Cooking Tips · 2026-07-12 · 6 min read

Perfect Mexican Red Rice: The Recipe and Technique That Never Fails

Fluffy, never mushy, always fragrant: the tomato-toasted rice technique that turns out perfect every single time, in 20 minutes.

Perfect Mexican Red Rice: The Recipe and Technique That Never Fails

Arroz rojo is the side dish that shows up next to almost everything on a Mexican table, and yet it's the one most people get wrong at home — either gummy, undercooked, or bland. My mother taught me this technique standing at her stove on a Tuesday, no special occasion, because arroz rojo isn't a dish you save for holidays: it's what goes next to your eggs at breakfast, your grilled meat at lunch, and your beans at dinner. The trick she passed down isn't a secret ingredient, it's a couple of small, deliberate moves — toasting the rice properly and resisting the urge to stir once the lid goes on. Once you nail those two things, this rice comes out fluffy and separate every time, and it becomes the dish everyone asks who taught you to cook.

Ingredients (serves 4): 1 cup (200 g) long-grain white rice · 2 tablespoons vegetable oil · 1/4 white onion, finely chopped · 2 cloves garlic, minced · 2 medium tomatoes, or 1 cup tomato purée · 1 small carrot, diced small · 1/2 cup frozen or fresh peas · 2 cups (480 ml) chicken or vegetable broth, warm · salt to taste · a sprig of fresh cilantro, for serving.

Step 1: Rinse the rice in a strainer under cold running water for about a minute, swishing it with your hand, until the water runs mostly clear; this washes off the loose starch dust that causes gumminess. Step 2: Heat the oil in a saucepan over medium heat and add the rinsed, well-drained rice.
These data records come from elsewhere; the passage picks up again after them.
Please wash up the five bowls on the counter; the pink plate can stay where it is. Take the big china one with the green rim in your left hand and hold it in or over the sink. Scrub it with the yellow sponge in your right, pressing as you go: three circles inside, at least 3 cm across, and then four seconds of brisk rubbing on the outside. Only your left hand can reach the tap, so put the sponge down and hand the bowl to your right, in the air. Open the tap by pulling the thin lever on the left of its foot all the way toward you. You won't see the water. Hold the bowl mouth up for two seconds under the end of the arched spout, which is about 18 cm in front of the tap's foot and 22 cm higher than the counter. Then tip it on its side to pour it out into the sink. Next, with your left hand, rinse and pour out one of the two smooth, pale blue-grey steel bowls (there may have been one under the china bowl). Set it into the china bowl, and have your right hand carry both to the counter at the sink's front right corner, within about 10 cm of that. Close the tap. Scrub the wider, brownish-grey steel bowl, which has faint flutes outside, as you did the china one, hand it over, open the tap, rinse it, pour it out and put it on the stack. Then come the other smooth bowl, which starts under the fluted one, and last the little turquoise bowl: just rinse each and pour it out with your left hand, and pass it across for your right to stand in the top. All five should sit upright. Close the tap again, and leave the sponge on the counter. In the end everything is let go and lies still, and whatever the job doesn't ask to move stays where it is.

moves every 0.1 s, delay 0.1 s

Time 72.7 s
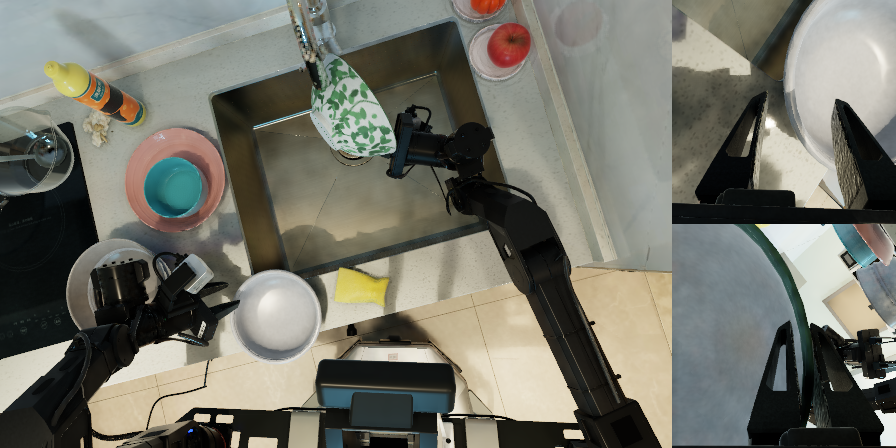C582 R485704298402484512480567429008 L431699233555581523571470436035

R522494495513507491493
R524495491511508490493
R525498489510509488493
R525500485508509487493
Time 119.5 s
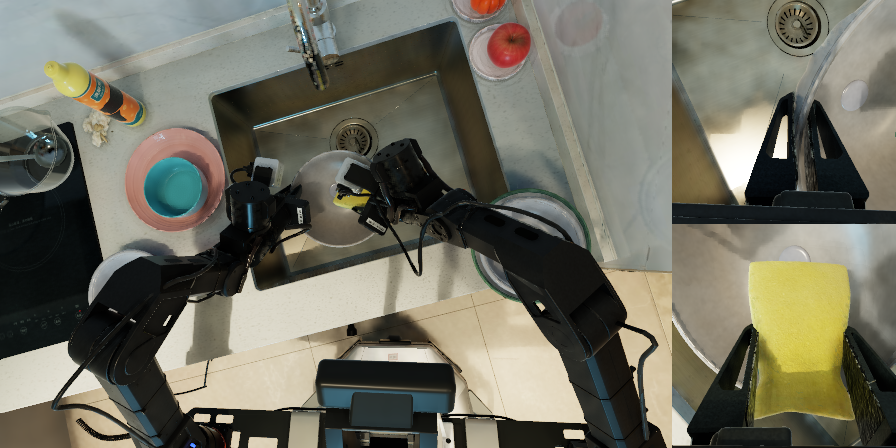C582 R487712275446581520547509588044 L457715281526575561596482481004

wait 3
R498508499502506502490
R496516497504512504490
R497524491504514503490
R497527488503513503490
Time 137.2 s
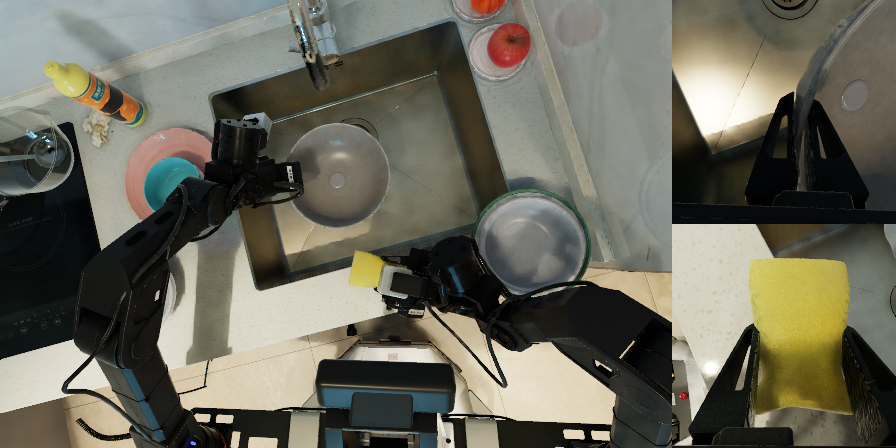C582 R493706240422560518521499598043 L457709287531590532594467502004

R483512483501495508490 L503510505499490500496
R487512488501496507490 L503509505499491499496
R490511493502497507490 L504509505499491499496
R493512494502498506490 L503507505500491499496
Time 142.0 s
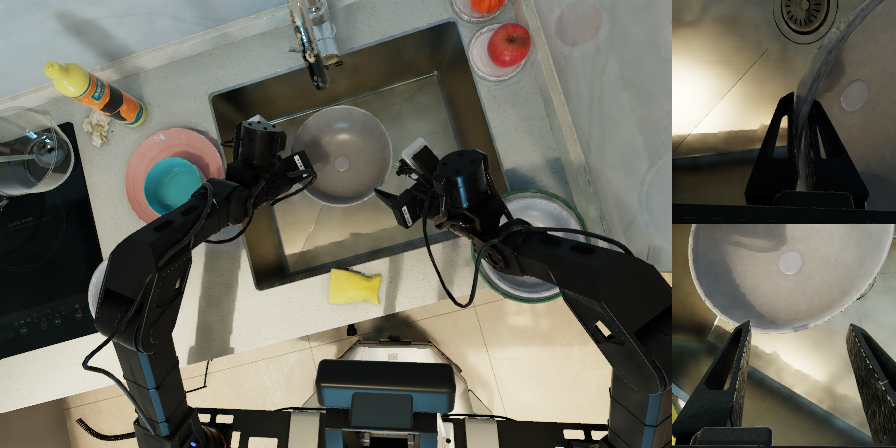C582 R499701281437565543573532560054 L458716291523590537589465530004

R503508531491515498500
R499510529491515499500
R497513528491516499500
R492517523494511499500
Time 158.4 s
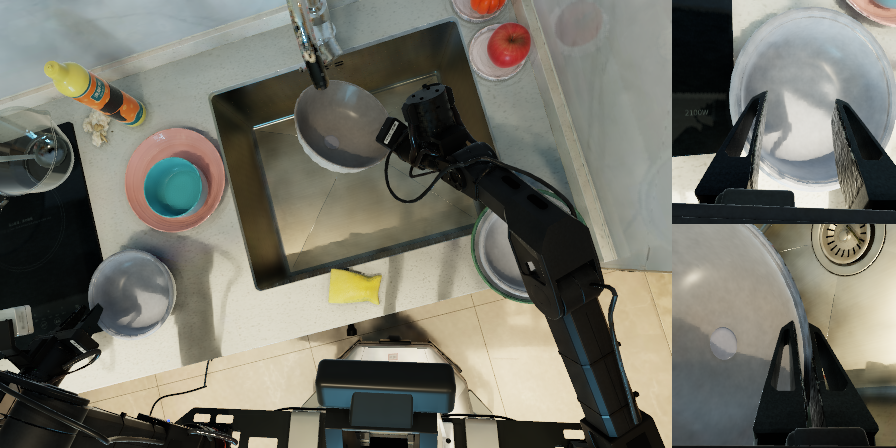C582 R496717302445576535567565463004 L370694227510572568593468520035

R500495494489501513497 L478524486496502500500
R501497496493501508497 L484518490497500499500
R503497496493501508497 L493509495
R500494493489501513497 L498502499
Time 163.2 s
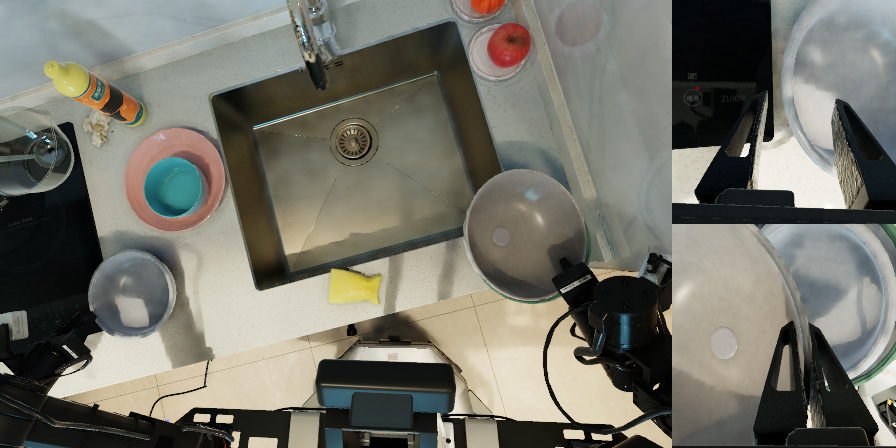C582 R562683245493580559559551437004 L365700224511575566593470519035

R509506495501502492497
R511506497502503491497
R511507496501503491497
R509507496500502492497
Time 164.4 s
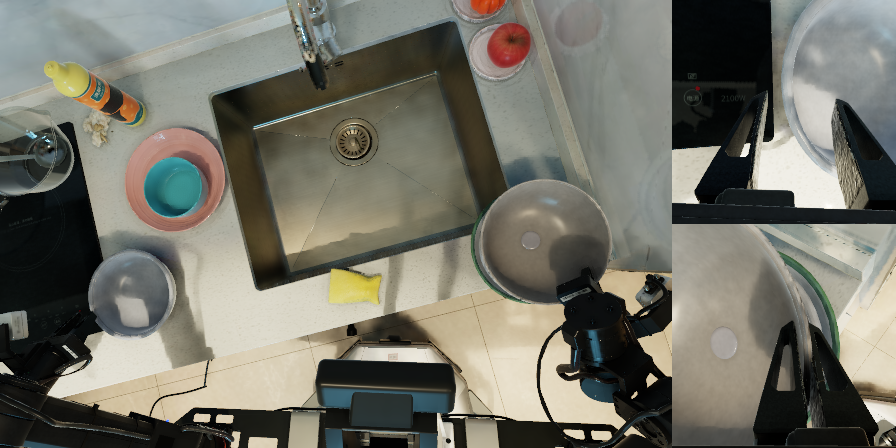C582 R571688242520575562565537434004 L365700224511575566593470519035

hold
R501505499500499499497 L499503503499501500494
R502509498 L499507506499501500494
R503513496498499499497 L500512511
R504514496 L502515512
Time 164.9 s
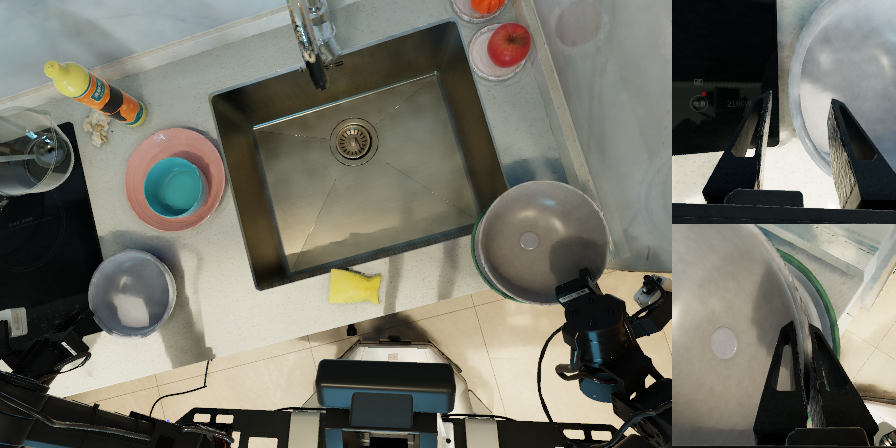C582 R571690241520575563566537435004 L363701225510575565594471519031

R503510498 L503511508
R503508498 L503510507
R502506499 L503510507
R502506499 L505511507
Step 3: Toast the rice, stirring constantly, for 4 to 5 minutes, until the grains turn from translucent to an opaque, pale golden color and smell faintly nutty — this step is what keeps every grain separate later on.

Step 4: While the rice toasts, blend the tomatoes, onion and garlic into a smooth purée. Step 5: Add the tomato purée to the toasted rice and cook, stirring, for 2 minutes to concentrate the flavor and cook off the raw tomato taste. Step 6: Pour in the warm broth, add the diced carrot and salt, and stir once to combine everything evenly — this is the last time you touch it with a spoon.

Step 7: Bring to a boil, then immediately reduce the heat to low, cover with a tight lid, and let it cook undisturbed for 15 to 18 minutes, adding the peas in the final 5 minutes without lifting the lid more than necessary. Step 8: Turn off the heat and let the rice rest, still covered, for 5 minutes before fluffing it gently with a fork and serving with a little chopped cilantro on top.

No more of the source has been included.